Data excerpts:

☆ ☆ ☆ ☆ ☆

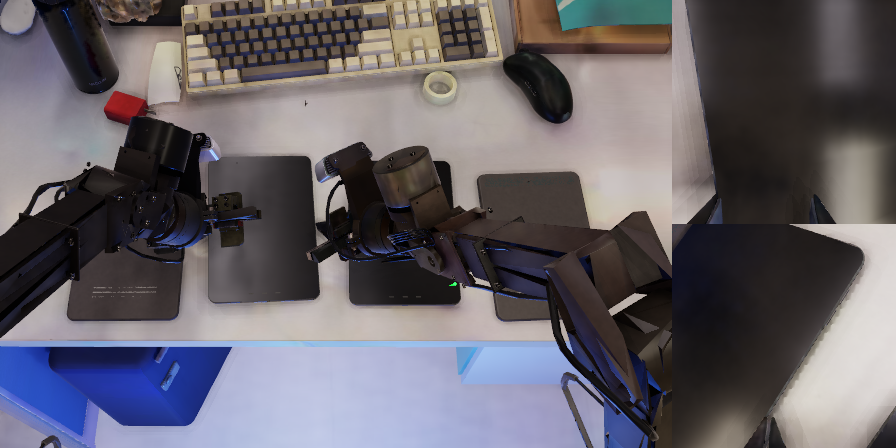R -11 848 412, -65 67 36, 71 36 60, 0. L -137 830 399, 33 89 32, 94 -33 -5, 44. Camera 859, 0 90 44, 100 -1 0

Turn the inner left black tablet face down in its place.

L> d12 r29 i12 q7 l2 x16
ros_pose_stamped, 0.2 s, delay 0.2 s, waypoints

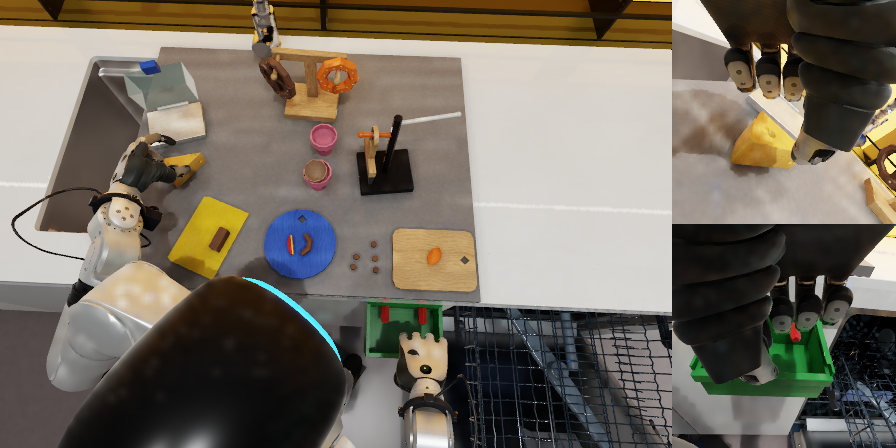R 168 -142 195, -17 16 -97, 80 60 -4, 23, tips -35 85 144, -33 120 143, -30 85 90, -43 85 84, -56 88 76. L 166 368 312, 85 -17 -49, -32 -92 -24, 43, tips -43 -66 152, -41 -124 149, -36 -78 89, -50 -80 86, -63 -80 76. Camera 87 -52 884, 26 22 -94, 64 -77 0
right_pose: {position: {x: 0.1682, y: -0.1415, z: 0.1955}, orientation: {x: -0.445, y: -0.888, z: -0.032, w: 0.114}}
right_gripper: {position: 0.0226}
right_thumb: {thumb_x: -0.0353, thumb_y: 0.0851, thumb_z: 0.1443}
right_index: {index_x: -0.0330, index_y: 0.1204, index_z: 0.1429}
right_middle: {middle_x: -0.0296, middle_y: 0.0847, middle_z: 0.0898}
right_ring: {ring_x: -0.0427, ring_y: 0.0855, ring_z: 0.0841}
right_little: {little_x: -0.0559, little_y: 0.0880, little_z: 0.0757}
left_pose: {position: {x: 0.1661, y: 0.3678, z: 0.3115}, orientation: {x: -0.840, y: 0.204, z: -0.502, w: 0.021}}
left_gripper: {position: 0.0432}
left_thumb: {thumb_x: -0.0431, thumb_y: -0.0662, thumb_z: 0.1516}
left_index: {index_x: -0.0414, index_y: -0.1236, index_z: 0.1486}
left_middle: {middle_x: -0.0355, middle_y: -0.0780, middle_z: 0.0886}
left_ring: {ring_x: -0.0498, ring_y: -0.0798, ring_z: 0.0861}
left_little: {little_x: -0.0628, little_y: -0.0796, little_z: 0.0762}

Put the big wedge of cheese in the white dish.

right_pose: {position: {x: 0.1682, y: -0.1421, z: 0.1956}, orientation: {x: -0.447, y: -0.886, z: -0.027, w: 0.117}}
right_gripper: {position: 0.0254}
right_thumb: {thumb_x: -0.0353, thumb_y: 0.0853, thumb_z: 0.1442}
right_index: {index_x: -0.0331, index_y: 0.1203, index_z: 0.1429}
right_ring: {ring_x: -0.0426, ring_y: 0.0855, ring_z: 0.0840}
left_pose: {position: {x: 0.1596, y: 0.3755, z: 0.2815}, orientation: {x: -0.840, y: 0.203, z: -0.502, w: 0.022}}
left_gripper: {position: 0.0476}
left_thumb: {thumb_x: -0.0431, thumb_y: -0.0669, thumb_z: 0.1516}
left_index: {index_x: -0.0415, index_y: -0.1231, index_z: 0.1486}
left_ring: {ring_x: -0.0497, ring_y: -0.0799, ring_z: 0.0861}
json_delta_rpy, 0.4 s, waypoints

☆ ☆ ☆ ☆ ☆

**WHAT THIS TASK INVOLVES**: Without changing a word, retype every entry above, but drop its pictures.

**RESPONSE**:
R -11 848 412, -65 67 36, 71 36 60, 0. L -137 830 399, 33 89 32, 94 -33 -5, 44. Camera 859, 0 90 44, 100 -1 0

Turn the inner left black tablet face down in its place.

L> d12 r29 i12 q7 l2 x16
ros_pose_stamped, 0.2 s, delay 0.2 s, waypoints

R 168 -142 195, -17 16 -97, 80 60 -4, 23, tips -35 85 144, -33 120 143, -30 85 90, -43 85 84, -56 88 76. L 166 368 312, 85 -17 -49, -32 -92 -24, 43, tips -43 -66 152, -41 -124 149, -36 -78 89, -50 -80 86, -63 -80 76. Camera 87 -52 884, 26 22 -94, 64 -77 0
right_pose: {position: {x: 0.1682, y: -0.1415, z: 0.1955}, orientation: {x: -0.445, y: -0.888, z: -0.032, w: 0.114}}
right_gripper: {position: 0.0226}
right_thumb: {thumb_x: -0.0353, thumb_y: 0.0851, thumb_z: 0.1443}
right_index: {index_x: -0.0330, index_y: 0.1204, index_z: 0.1429}
right_middle: {middle_x: -0.0296, middle_y: 0.0847, middle_z: 0.0898}
right_ring: {ring_x: -0.0427, ring_y: 0.0855, ring_z: 0.0841}
right_little: {little_x: -0.0559, little_y: 0.0880, little_z: 0.0757}
left_pose: {position: {x: 0.1661, y: 0.3678, z: 0.3115}, orientation: {x: -0.840, y: 0.204, z: -0.502, w: 0.021}}
left_gripper: {position: 0.0432}
left_thumb: {thumb_x: -0.0431, thumb_y: -0.0662, thumb_z: 0.1516}
left_index: {index_x: -0.0414, index_y: -0.1236, index_z: 0.1486}
left_middle: {middle_x: -0.0355, middle_y: -0.0780, middle_z: 0.0886}
left_ring: {ring_x: -0.0498, ring_y: -0.0798, ring_z: 0.0861}
left_little: {little_x: -0.0628, little_y: -0.0796, little_z: 0.0762}

Put the big wedge of cheese in the white dish.

right_pose: {position: {x: 0.1682, y: -0.1421, z: 0.1956}, orientation: {x: -0.447, y: -0.886, z: -0.027, w: 0.117}}
right_gripper: {position: 0.0254}
right_thumb: {thumb_x: -0.0353, thumb_y: 0.0853, thumb_z: 0.1442}
right_index: {index_x: -0.0331, index_y: 0.1203, index_z: 0.1429}
right_ring: {ring_x: -0.0426, ring_y: 0.0855, ring_z: 0.0840}
left_pose: {position: {x: 0.1596, y: 0.3755, z: 0.2815}, orientation: {x: -0.840, y: 0.203, z: -0.502, w: 0.022}}
left_gripper: {position: 0.0476}
left_thumb: {thumb_x: -0.0431, thumb_y: -0.0669, thumb_z: 0.1516}
left_index: {index_x: -0.0415, index_y: -0.1231, index_z: 0.1486}
left_ring: {ring_x: -0.0497, ring_y: -0.0799, ring_z: 0.0861}
json_delta_rpy, 0.4 s, waypoints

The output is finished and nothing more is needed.